If the students uninstall the app, they get access to the dorm network. Or they can keep the application installed and use it over the network so long as they digitally sign a statement that they understand that misusing it is illegal and agree not to do so, says Jim Gogan, director of networking at the university.  If they misuse it anyway, they get reported to the dean of students and could face charges in student honor court, he says.

Facebook tracking prompts call for FTC probe

Facebook's tracking technology has landed the social network in hot water, with two lawmakers calling for a Federal Trade Commission (FTC) investigation. Rep. Ed Markey (D-Mass.) and Rep. Joe Barton (R-Tex.) wrote an open letter Wednesday urging FTC Chairman Jon Leibowitz to look into Facebook's tracking of its users even after they log out of the site. The issue came to light just days after an Australian blogger published data showing that Facebook is gathering information on the online activities of its users.

Cisco issues security warnings

Cisco this week issued a slew of security advisories on several vulnerabilities in its IOS software. In all, there look to be eight or nine advisories on IOS, dealing with issues like IPv6 over MPLS, IP service level agreements, SIP, NAT, IPv6 DoS and more.

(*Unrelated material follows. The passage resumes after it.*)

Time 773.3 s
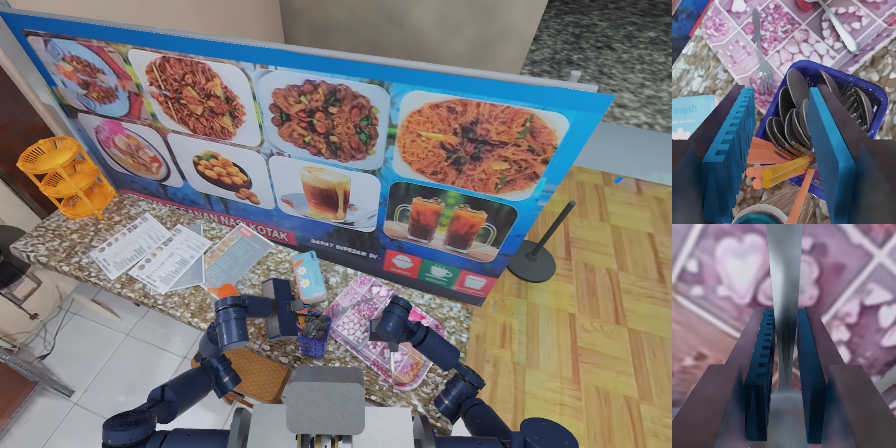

Cisco also issued advisories on a DoS condition with its 10000 series routers, a SIP memory leak in its Unified Communications Manager VoIP software, and a DoS condition in its Jabber instant messaging software. For some of the vulnerabilities, Cisco has already issued bulletins on how to identify and mitigate the conditions.

The IPv6 DoS vulnerability is one in which no mitigation bulletin has yet been published. The condition could allow an unauthenticated, remote attacker to cause a reload of an IPv6 device, and it may be triggered when the device processes a malformed IPv6 packet. Repeated exploitation could result in a sustained DoS condition, the Cisco advisory states.

The vulnerability affects any IOS device in which IPv6 is enabled. IOS XR and IOS XE systems are not affected. Cisco has released free software updates that address this vulnerability but there are no workarounds to mitigate it, the company says.